In the new issue of South Carolina Super Lawyers

In the new issue of South Carolina Super Lawyers, we profile Dawes Cooke of Barnwell Whaley Patterson & Helms, who represented The Citadel when Shannon Faulkner sought to become the first woman to enroll at the military college. Here’s a sample:

“One of the keys to being a successful lawyer, Cooke says, “is to be lucky enough to get a chance to perform on a large stage. Once you’ve done that, you can get a reputation for handling big cases, and other big cases will come your way. Ironically, it’s better for your career to lose a big case than to win small ones.”

That’s not to say he hasn’t won some big ones. In one of Cooke’s most satisfying cases, he represented a nurse accused of malpractice. The nurse had erred in administering an IV, resulting in a patient’s death. Distraught, she blamed herself for the death and left the profession, but Cooke demonstrated that, based on her training, she was not negligent. “To have a jury tell her that it was not her fault finally brought her some relief,” Cooke says.

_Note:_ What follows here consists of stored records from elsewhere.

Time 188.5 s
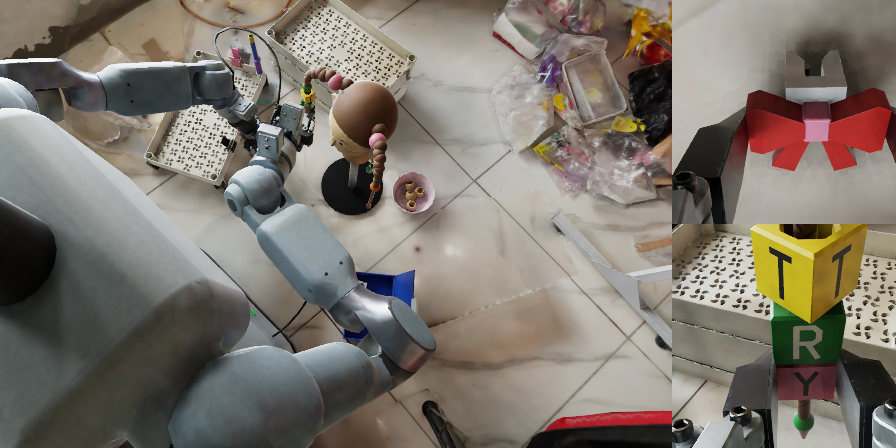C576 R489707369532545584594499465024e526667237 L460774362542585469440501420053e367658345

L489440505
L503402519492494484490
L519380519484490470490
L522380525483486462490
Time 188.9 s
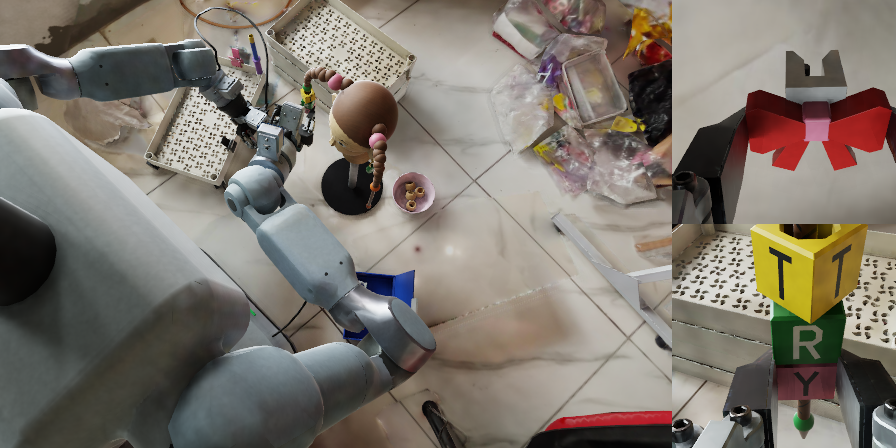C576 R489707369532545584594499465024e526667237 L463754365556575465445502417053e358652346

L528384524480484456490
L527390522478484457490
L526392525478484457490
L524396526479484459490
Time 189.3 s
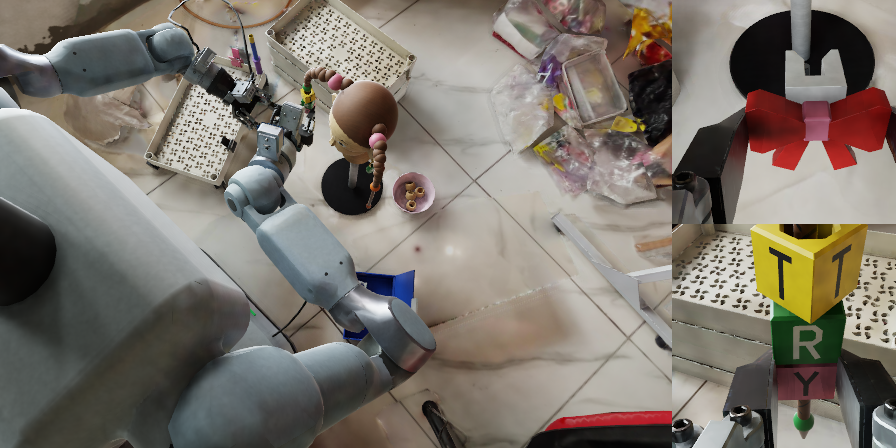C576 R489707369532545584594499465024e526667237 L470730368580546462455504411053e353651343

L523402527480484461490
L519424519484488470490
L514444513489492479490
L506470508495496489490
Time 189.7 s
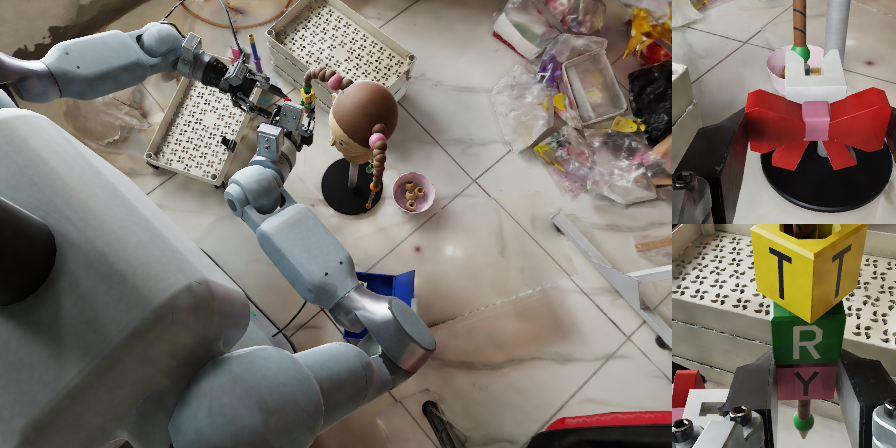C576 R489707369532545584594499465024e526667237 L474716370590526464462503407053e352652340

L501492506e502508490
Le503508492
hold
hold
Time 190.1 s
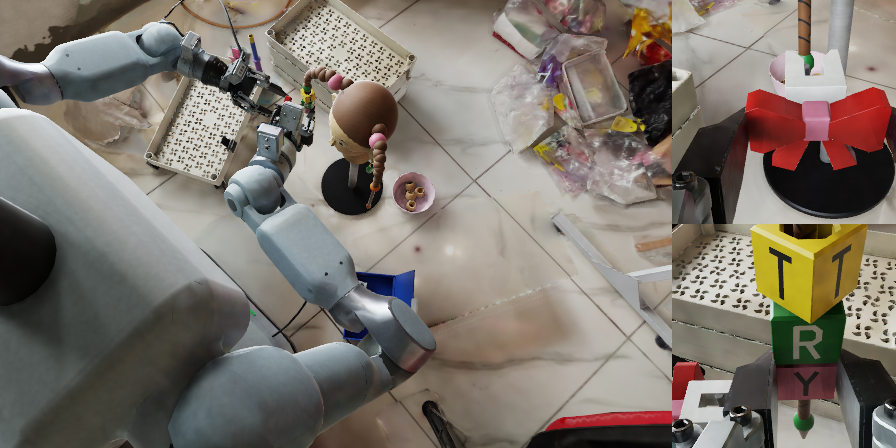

SCSL11_SM_Cover.jpgEditor Nyssa Gesch also conducts a Q&A with Lewis Smoak, a founding partner at Greenville’s Ogletree, Deakins, Nash, Smoak & Stewart, who credits relationships and early education for his success in employment law. A sample:

What has helped you succeed in your career?
I attended the public school system down in Walterboro, S.C., and had some world-class teachers there. Then I went to Furman and had some great professors there. So I attribute a lot of [my success] to both my early education and my education at Furman. Then I went to USC law school and have a number of good friends-many of whom have sent us substantial clients down through the years.

Our success was based a lot on that. We received business from existing clients, and then as our business and their business grew, and they moved up the ladder in their corporate jobs within their businesses, they were able to take us to additional facilities and additional locations around the country that they then had responsibility for. They asked us to help them handle legal matters for those new and additional locations. So our business has grown in that manner. For example, we might handle [a matter] for them, say, in Woodruff, S.C., and then that HR manager might end up being in charge of 10 plants across the country and he would ask us to help him at those other nine locations as well. We’ve been fortunate in that as our friends have progressed up the business ladder, they have not forgotten us.

We now have 40 offices around the country and about 550 lawyers.

Finally, Pamela E. Deal (of Deal & Deal), Benton D. Williamson (of Haynsworth Sinkler Boyd) and Jane H. Downey (of Moore, Taylor & Thomas) share the best advice they’ve received.